On this statement of the law there would seem no doubt of the result which is indicated on this record. DeAngelis and his partnership were clearly and shrewdly acting in their own interest and letting the no longer useful corporation go hang. There is no benefit to the corporation to justify these acts, and liability therefore is tolerably clear on the facts so far disclosed.
For the sake of completeness I should add a word about the appealability of the order here in issue. The original opinion held an order vacating an attachment to be appealable under Swift & Co. Packers v. Compania Colombiana Del Caribe, S. A., 339 U.S. 684, 70 S.Ct. 861, 94 L.Ed. 1206, 19 A.L.R.2d 630. But that case was in admiralty; further, while the Court speaks of that as a collateral order, it nowhere cites or discusses the amendment to F.R.C.P., rule 54(b), effective in 1948. I prefer to put my vote in favor of appeal-ability here on the operation of that amended rule; while the judge did not make a finding of finality in the very words of the rule, he did so in substantial effect, staying the operation of his order for the very purpose of this appeal.
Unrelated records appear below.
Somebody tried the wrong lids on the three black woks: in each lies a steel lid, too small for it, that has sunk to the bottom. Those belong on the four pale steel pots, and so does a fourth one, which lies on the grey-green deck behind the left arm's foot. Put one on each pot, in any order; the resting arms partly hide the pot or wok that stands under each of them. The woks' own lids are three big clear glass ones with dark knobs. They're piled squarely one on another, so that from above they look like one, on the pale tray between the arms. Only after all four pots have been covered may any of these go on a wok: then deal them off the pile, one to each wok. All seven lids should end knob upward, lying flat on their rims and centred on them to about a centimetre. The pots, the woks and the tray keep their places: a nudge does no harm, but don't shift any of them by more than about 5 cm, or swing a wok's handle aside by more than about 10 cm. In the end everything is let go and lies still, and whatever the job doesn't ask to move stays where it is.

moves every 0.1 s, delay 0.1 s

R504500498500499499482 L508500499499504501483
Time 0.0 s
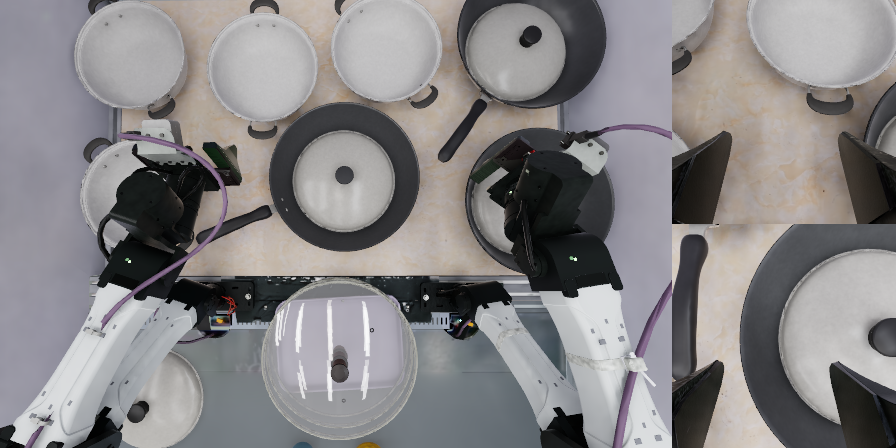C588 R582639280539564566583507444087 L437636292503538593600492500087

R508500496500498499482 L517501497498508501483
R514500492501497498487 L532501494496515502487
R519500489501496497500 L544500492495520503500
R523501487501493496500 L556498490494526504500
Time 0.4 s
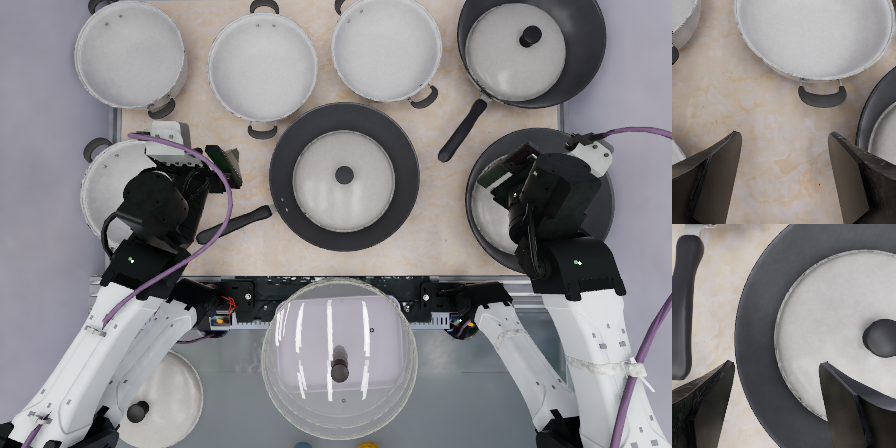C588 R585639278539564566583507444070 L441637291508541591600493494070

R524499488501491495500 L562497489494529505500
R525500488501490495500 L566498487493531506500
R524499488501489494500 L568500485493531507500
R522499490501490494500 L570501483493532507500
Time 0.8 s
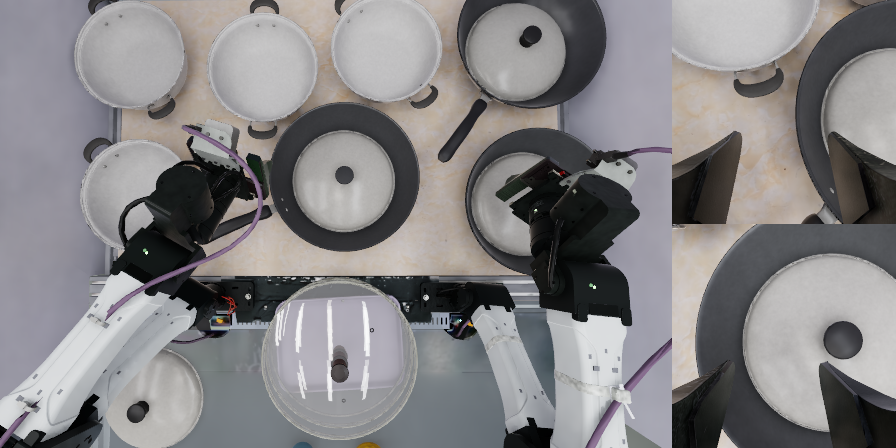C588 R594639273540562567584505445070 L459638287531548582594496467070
His intent being so clear, it would be bootless to send it back for a better formulation of the appeal formula. While some authorities suggest that so-called “collateral” orders are appealable in any event, see Moore’s Federal Rules 1951, pages 253-255, there is considerable doubt as to what orders fall within this category, sometimes little more lucidly described as “offshoots” of the original case; one may perhaps query whether such direct safeguarding of the remedy as an attachment may not be thought something more than an “offshoot” of the original case.3 At any rate we have treated such orders as within the compass of amended F.R. 54(b). See Lyman v. Remington Rand, 2 Cir., 188 F.2d 306; Phelan v. Middle States Oil Corp., 2 Cir., 203 F.2d 836.
The result is, as stated in the Per Curiam herewith, that the order dissolving the attachment will be reversed, and the attachment will stand.
. Other statements along similar lines appear in Harper, Interference with Contractual Relations, 47 N.W.U.L.Rev. 873; 6 Corbin on Contracts § 1470 (1951); Prosser, Torts 980-982 (1941); 46 Col. L.Rev. 1039. Professor Carpenter’s article, Interference with Contract Relations, 41 Harv.L.Rev. 728, 745-762, first carefully analyzed the issue of justification in terms of internally flexible categories of “privilege” in a statement thus somewhat more complete than the still earlier article, Sayre, Inducing Breach of Contract, 36 Harv.L.Rev. 663.
. “Whether a privilege of invasion exists depends upon whether it is of greater moment to society to protect the defend- . ant in the invading activities than it is to protect and guard the plaintiff’s interest from such invasions. An evaluation and balancing of the social import of the conflicting interests of the respective parties and of the social interests per se are involved.” Carpenter, Interference with Contract Relations, 41 Harv.L.Rev. 728, 745. See also Bohlen, Incomplete Privilege to Inflict Intentional Invasions of Interests of Property and Personality, 39 Harv.L.Rev. 307, 314.
. Indeed, the Swift case suggests, 339 U.S. at page 689, 70 S.Ct. at page 865, that an order upholding an attachment is not collateral.